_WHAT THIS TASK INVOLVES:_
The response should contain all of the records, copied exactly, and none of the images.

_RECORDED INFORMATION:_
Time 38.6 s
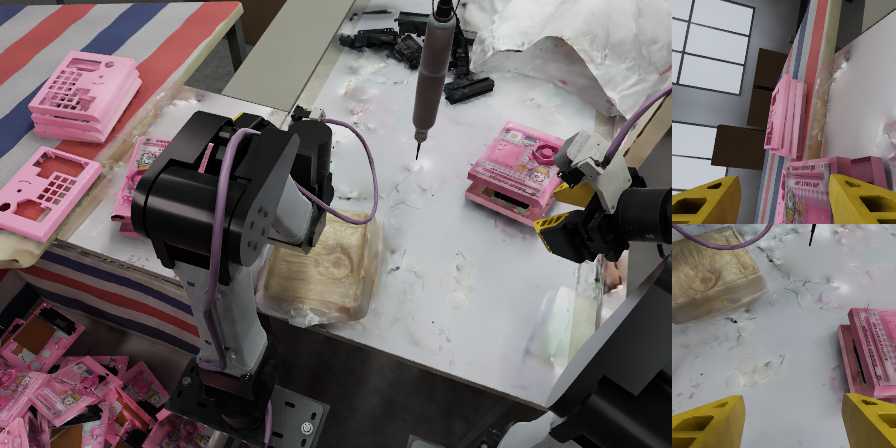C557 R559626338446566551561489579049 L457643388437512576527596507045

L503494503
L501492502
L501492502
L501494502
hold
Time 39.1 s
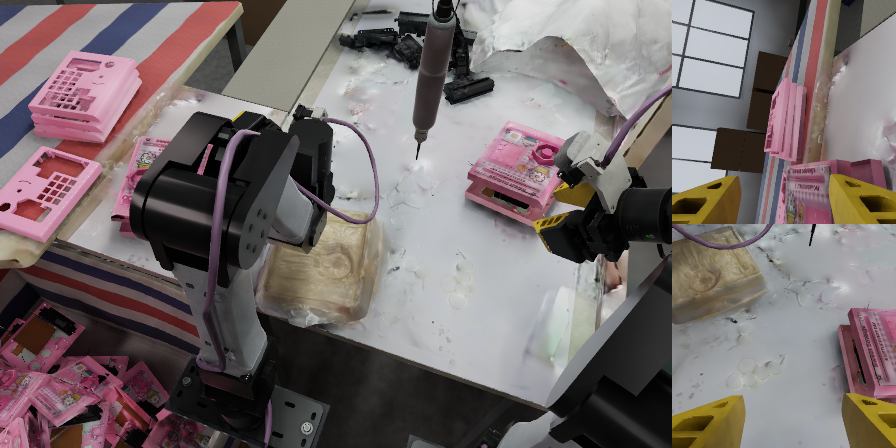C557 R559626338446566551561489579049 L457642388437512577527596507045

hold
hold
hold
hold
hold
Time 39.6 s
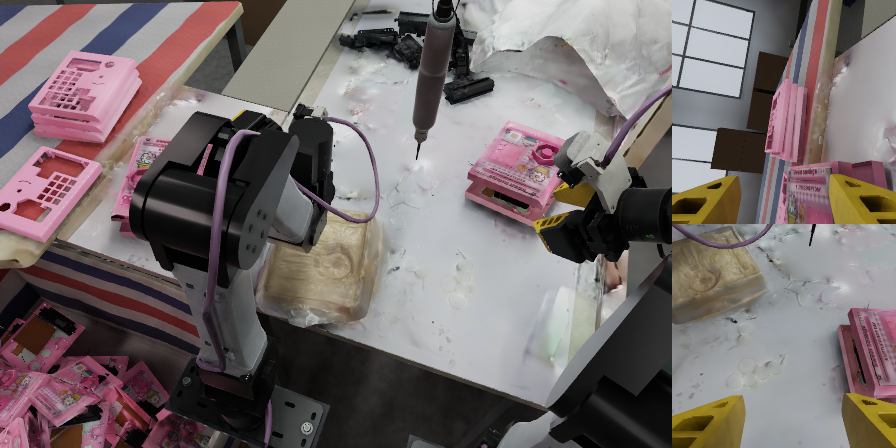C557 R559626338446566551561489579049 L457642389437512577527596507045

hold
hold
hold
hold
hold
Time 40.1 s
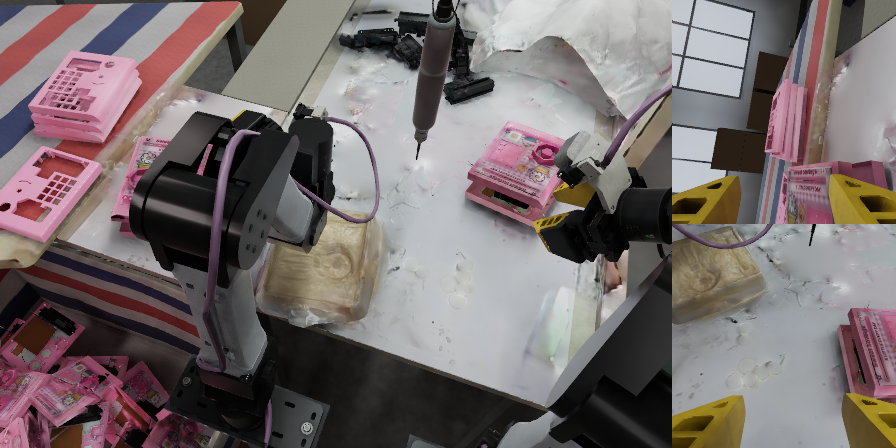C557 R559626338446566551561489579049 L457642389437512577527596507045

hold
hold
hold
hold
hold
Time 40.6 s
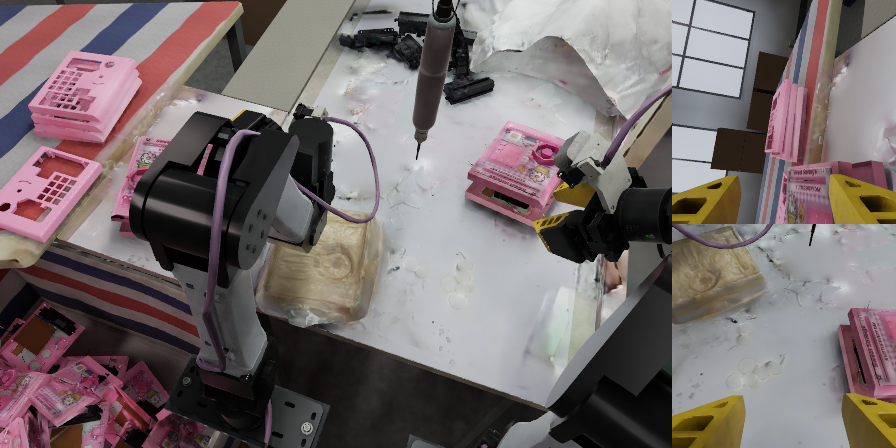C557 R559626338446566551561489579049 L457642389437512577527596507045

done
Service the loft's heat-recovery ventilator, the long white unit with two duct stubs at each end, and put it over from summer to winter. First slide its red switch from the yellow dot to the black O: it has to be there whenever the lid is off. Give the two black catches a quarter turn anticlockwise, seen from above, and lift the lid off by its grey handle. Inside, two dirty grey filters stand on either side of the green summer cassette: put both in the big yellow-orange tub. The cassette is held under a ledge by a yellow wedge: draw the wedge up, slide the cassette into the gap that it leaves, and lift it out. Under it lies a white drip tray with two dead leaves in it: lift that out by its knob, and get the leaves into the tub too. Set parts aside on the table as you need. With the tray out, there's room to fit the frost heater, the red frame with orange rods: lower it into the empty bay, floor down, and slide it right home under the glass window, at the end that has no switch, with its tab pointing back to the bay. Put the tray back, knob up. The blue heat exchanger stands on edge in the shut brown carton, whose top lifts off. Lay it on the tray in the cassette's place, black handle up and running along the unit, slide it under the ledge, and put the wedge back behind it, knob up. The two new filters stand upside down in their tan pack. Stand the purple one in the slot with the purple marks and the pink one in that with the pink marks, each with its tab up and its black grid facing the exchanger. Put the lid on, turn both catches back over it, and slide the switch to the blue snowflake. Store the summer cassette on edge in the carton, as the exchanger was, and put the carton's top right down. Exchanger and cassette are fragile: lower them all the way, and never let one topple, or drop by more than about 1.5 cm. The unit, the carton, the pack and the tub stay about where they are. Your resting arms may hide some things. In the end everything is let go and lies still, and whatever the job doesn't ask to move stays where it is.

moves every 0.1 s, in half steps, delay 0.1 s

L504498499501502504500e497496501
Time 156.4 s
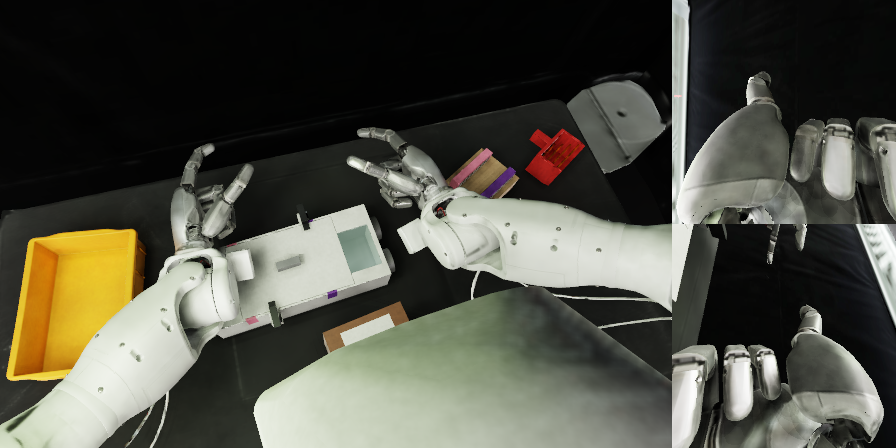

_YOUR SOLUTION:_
Time 38.6 s
C557 R559626338446566551561489579049 L457643388437512576527596507045

L503494503
L501492502
L501492502
L501494502
hold
Time 39.1 s
C557 R559626338446566551561489579049 L457642388437512577527596507045

hold
hold
hold
hold
hold
Time 39.6 s
C557 R559626338446566551561489579049 L457642389437512577527596507045

hold
hold
hold
hold
hold
Time 40.1 s
C557 R559626338446566551561489579049 L457642389437512577527596507045

hold
hold
hold
hold
hold
Time 40.6 s
C557 R559626338446566551561489579049 L457642389437512577527596507045

done
Service the loft's heat-recovery ventilator, the long white unit with two duct stubs at each end, and put it over from summer to winter. First slide its red switch from the yellow dot to the black O: it has to be there whenever the lid is off. Give the two black catches a quarter turn anticlockwise, seen from above, and lift the lid off by its grey handle. Inside, two dirty grey filters stand on either side of the green summer cassette: put both in the big yellow-orange tub. The cassette is held under a ledge by a yellow wedge: draw the wedge up, slide the cassette into the gap that it leaves, and lift it out. Under it lies a white drip tray with two dead leaves in it: lift that out by its knob, and get the leaves into the tub too. Set parts aside on the table as you need. With the tray out, there's room to fit the frost heater, the red frame with orange rods: lower it into the empty bay, floor down, and slide it right home under the glass window, at the end that has no switch, with its tab pointing back to the bay. Put the tray back, knob up. The blue heat exchanger stands on edge in the shut brown carton, whose top lifts off. Lay it on the tray in the cassette's place, black handle up and running along the unit, slide it under the ledge, and put the wedge back behind it, knob up. The two new filters stand upside down in their tan pack. Stand the purple one in the slot with the purple marks and the pink one in that with the pink marks, each with its tab up and its black grid facing the exchanger. Put the lid on, turn both catches back over it, and slide the switch to the blue snowflake. Store the summer cassette on edge in the carton, as the exchanger was, and put the carton's top right down. Exchanger and cassette are fragile: lower them all the way, and never let one topple, or drop by more than about 1.5 cm. The unit, the carton, the pack and the tub stay about where they are. Your resting arms may hide some things. In the end everything is let go and lies still, and whatever the job doesn't ask to move stays where it is.

moves every 0.1 s, in half steps, delay 0.1 s

L504498499501502504500e497496501
Time 156.4 s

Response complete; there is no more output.